Le dispositif de télétravail est mis en place sur la base du volontariat au sein de l’entreprise, en accord avec le salarié et son employeur. Il peut également faire partie des conditions de recrutement du salarié. « Les télétravailleurs disposent d’une égalité de traitement. Ils ont les mêmes droits collectifs, les mêmes possibilités de carrière, et le même accès à l’information et à la formation que les autres salariés de l’entreprise », ajoute le gouvernement. L’activité de télétravail ne peut excéder les deux tiers du temps de travail hebdomadaire du salarié. L’employeur doit définir les modalités d’exécution générales du télétravail dans un « dispositif cadre », et transmettre ce dernier par courrier, avec accusé de réception à la direction du travail pour un contrôle de conformité. L’employeur devra également informer les délégués du personnel de la mise en place de ce dispositif au sein de l’entreprise, ainsi que des modalités d’exécution générales envisagées.

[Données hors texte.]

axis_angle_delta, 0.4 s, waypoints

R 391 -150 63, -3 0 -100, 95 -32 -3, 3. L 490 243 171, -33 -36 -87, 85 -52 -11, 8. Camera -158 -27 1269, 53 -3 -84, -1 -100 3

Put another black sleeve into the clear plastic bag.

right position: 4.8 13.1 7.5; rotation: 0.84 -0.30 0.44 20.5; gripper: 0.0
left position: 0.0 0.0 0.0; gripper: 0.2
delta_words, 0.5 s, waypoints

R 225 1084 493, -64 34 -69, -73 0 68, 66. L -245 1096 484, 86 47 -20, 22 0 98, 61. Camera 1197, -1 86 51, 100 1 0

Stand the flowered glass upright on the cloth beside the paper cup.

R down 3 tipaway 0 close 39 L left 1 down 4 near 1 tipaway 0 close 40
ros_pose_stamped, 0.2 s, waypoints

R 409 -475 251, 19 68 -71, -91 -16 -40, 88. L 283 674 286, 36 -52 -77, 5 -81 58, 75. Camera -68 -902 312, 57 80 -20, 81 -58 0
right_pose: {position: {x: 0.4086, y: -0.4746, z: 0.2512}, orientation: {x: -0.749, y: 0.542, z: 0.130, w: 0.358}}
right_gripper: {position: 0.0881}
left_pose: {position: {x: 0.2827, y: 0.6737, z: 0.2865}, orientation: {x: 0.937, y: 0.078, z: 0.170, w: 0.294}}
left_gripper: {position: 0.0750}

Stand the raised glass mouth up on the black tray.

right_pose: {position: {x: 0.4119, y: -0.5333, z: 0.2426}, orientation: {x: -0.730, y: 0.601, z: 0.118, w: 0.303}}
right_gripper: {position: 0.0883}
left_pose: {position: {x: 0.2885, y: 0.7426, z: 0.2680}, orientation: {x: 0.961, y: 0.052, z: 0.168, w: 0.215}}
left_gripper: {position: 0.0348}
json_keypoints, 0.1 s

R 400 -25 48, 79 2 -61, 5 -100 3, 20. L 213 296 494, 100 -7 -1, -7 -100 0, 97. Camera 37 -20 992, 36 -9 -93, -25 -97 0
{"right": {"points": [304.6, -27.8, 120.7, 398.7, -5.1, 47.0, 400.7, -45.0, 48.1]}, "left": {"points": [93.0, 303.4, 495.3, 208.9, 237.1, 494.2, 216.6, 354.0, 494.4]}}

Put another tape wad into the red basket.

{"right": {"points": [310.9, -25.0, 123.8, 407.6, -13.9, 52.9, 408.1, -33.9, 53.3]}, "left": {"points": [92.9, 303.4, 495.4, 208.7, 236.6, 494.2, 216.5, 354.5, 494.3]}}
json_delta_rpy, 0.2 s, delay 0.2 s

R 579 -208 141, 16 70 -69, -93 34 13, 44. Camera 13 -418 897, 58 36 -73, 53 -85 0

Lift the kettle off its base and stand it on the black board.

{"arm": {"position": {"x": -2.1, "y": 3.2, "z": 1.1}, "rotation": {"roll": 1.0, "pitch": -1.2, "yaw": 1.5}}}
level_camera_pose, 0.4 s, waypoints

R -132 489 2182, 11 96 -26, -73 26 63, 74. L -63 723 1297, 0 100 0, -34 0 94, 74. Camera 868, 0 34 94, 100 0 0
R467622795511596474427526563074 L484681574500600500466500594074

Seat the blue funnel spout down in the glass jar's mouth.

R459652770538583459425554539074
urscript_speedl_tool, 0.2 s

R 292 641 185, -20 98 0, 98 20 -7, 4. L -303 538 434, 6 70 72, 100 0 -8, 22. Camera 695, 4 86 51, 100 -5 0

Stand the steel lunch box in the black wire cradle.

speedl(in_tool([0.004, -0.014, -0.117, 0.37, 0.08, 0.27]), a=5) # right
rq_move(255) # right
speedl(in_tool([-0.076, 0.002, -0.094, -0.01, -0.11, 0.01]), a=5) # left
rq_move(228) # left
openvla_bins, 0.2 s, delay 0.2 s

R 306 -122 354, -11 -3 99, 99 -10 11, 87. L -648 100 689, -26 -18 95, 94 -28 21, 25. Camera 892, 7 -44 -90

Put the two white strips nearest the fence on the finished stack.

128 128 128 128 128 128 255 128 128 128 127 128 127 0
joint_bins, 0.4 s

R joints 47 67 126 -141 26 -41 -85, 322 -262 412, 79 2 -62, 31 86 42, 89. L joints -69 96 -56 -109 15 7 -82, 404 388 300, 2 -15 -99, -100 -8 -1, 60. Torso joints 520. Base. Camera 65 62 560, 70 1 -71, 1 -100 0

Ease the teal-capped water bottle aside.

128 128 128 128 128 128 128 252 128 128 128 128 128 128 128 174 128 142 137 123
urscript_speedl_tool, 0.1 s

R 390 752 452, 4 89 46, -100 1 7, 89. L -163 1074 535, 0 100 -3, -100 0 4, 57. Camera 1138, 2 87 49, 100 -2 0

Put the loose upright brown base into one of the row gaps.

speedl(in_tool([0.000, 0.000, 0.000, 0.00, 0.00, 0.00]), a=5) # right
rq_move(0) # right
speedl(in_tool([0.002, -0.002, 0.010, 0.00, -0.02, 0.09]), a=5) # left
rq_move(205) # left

« Le travail accompli dans un local décentralisé de l’employeur, ou mis à la disposition du personnel par l’employeur, n’est pas considéré comme du télétravail », précise le gouvernement

Avec quel contrat ?

Il s’agit d’un contrat de télétravail. Après validation par la direction du travail dudit « dispositif cadre », l’employeur peut déposer une offre d’emploi télétravaillée. Une fois le salarié recruté conformément aux dispositions de la loi [la loi n° 629 du 17 juillet 1957 sur les conditions d’embauche et de licenciement à Monaco — NDLR], un contrat de télétravail pourra être rédigé. Dans le cas d’une transformation d’emploi, un avenant au contrat de travail initial doit être signé entre l’employeur et l’employé, toujours en adéquation avec les modalités du « dispositif cadre ».

Pendant combien de temps ?

Cela dépendra de l’accord passé entre l’employeur et son collaborateur. Dès que l’avenant au contrat de travail est rédigé, des modifications relatives au permis de travail peuvent être élaborées. Lorsque le télétravail est une condition à l’embauche, l’employeur devra mentionner qu’une partie de l’activité sera effectuée en télétravail dès le dépôt de l’offre d’emploi. Lorsque le télétravail est adapté pendant l’exécution du contrat de travail, c’est encore possible : il faudra adresser une demande au service de l’emploi. Et, enfin, lorsque le télétravail du salarié prend fin, mais que le contrat se poursuit, la modification est, là encore, possible avec une demande de modification de permis de travail adressée au service de l’emploi. Un nouveau permis de travail, conforme à l’activité du salarié, est édité.